Constraint analysis for variational discrete systems
Bianca Dittrich, Philipp A Hoehn
TL;DR
This work develops a general canonical formalism for variational discrete systems that may have evolving phase spaces, proving equivalence with the covariant action approach and providing a complete constraint analysis. It introduces dual (pre/post) Legendre transforms and a phase-space extension framework to handle changing numbers of degrees of freedom, and shows how constraints, symplectic structure, and observables behave under both global and local moves. A key contribution is a thorough treatment of how propagating degrees of freedom and reduced phase spaces depend on the chosen initial and final time steps, including precise characterizations of first/second class constraints and symmetry generators in the discrete setting. The results have broad relevance for discrete mechanics, lattice field theory, and quantum gravity approaches that rely on discrete spacetime structures, and they offer a robust foundation for numerical implementations and potential quantization schemes.
Abstract
A canonical formalism and constraint analysis for discrete systems subject to a variational action principle are devised. The formalism is equivalent to the covariant formulation, encompasses global and local discrete time evolution moves and naturally incorporates both constant and evolving phase spaces, the latter of which is necessary for a time varying discretization. The different roles of constraints in the discrete and the conditions under which they are first or second class and/or symmetry generators are clarified.
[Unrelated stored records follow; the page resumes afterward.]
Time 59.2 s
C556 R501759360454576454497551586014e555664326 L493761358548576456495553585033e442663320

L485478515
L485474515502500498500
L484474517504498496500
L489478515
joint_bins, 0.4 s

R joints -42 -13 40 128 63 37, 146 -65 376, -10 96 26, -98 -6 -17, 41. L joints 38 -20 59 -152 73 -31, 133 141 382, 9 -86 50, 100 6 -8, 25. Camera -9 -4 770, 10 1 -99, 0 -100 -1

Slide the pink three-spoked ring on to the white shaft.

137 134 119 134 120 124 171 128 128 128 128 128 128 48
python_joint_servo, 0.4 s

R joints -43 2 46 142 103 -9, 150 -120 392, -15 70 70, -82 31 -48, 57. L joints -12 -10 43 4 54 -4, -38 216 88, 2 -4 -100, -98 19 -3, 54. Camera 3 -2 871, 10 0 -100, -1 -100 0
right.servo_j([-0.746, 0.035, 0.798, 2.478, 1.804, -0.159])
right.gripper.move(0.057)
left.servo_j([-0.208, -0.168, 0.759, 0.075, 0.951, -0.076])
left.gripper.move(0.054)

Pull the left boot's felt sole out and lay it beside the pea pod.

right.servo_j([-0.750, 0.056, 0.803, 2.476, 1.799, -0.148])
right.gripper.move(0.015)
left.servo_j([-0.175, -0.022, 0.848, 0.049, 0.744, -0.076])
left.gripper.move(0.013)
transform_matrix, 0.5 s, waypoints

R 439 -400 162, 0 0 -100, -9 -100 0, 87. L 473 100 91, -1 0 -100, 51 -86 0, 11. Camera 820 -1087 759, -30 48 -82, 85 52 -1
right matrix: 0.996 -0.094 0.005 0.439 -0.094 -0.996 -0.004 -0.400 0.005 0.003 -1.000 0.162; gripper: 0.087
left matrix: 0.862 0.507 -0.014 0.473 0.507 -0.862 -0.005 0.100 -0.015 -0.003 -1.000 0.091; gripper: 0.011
The (non-) preservation of constraints and the symplectic structure is discussed; on evolving phase spaces the number of constraints at a fixed time step depends on the initial and final time step of evolution. Moreover, the definition of observables and a reduced phase space is provided; again, on evolving phase spaces the notion of an observable as a propagating degree of freedom requires specification of an initial and final step and crucially depends on this choice, in contrast to the continuum. However, upon restriction to translation invariant systems, one regains the usual time step independence of canonical concepts. This analysis applies, e.g., to discrete mechanics, lattice field theory, quantum gravity models and numerical analysis.